Since there is no privity between the “originator” and the Trust or Master Servicer the loan documents cannot be said to be useful, much less enforceable. Those documents should be considered void, not voidable, when the payee and mortgagee failed to fund the loan. The repeated transfers of the loan documents without anyone ever paying for them clearly means that the consideration at the base “closing” was absent. Hence there is no consideration at either the origination or acquisition of the loan documents. Acquisition of the loan documents does not mean acquisition of the loan. If there was no valid loan contract or there is no valid loan contract (rescission) executing endorsements, assignments and powers of attorney are meaningless.

So there is a serious question about whether there is a legal creditor involved in any of these loans. There are parties with equitable and legal claims, but not with respect to the loan documents that should have been shredded at the very beginning. All those claims are unsecured. And the foreclosures, in truth, are for the benefit of parties who have no relationship with the actual money that was used to the benefit of the alleged “borrower” who is looking more and more like a party who is not a borrower but who could be debtor if there is anyone answering to the description of “creditor.” No party in this scenario seems to answer to that description.

And THAT would explain why NO PARTY steps forward to challenge rescissions as a creditor and instead they attempt to retain their status of having apparent “Standing” and attack the rescission through arguments that require the court to interpret the TILA Rescission Statute, 15 USC §1635. But the US Supreme Court has already declared that it is the law of the land that this statute is not subject to interpretation by the courts because it is clear on its face. So such parties are seeking relief they didn’t ask for (vacating the rescission) using the void note and void mortgage as their basis for standing.

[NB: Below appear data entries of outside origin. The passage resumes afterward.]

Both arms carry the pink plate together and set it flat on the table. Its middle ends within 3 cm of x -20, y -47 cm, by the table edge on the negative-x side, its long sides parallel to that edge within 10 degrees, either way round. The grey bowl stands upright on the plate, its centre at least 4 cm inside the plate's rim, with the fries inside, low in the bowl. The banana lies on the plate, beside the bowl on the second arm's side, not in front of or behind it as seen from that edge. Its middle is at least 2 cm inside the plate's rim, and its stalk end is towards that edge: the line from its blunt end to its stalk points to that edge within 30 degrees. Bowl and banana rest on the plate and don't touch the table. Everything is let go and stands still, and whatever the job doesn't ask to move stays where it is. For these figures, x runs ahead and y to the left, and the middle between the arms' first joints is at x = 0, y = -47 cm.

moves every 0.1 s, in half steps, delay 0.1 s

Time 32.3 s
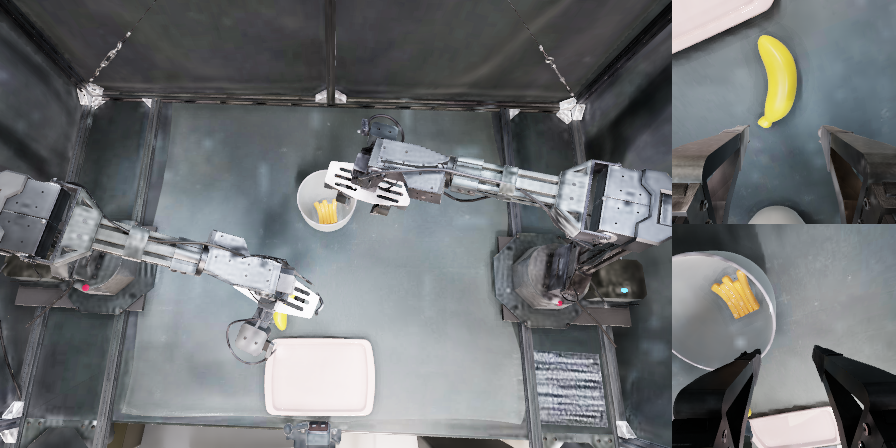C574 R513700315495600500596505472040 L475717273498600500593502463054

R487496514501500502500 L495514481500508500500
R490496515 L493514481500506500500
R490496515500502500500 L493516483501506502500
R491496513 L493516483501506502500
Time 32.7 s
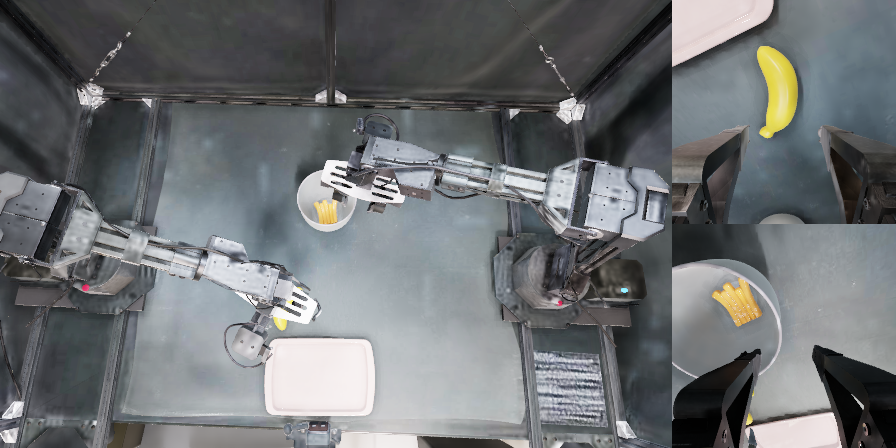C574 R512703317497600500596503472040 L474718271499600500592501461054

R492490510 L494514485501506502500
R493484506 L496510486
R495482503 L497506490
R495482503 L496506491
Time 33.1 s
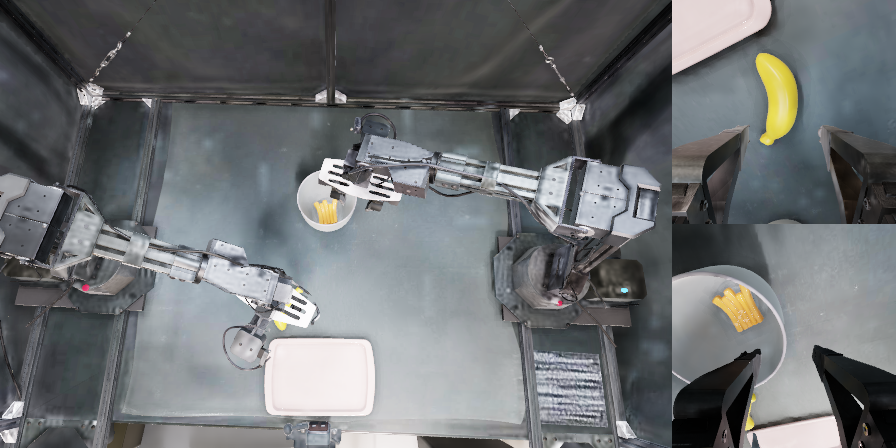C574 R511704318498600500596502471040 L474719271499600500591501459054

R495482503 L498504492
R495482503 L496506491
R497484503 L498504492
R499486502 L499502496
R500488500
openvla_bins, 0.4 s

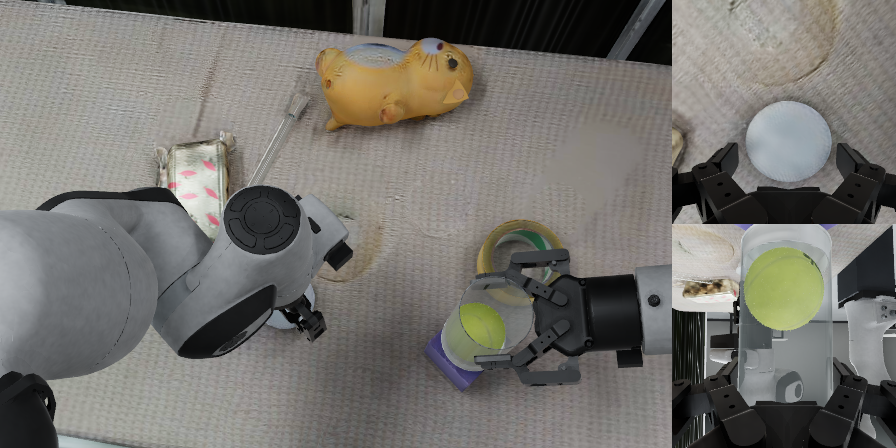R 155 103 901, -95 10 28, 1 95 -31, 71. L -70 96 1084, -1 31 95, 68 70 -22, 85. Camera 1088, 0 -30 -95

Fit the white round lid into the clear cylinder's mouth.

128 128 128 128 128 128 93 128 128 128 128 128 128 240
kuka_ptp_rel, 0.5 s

Thus without someone filing an equitable claim showing that their money is tied up in the money given to the “borrower” there does not seem to be a creditor at law.

Add that to the fact that most of the “Trusts” were resecuritized by more empty trusts and you have the original beneficiaries completely out of the picture as to any particular loan and the so-called REMIC Trust being completely out of the picture with respect to the loan or loan documents that were originated, even if they were not consummated.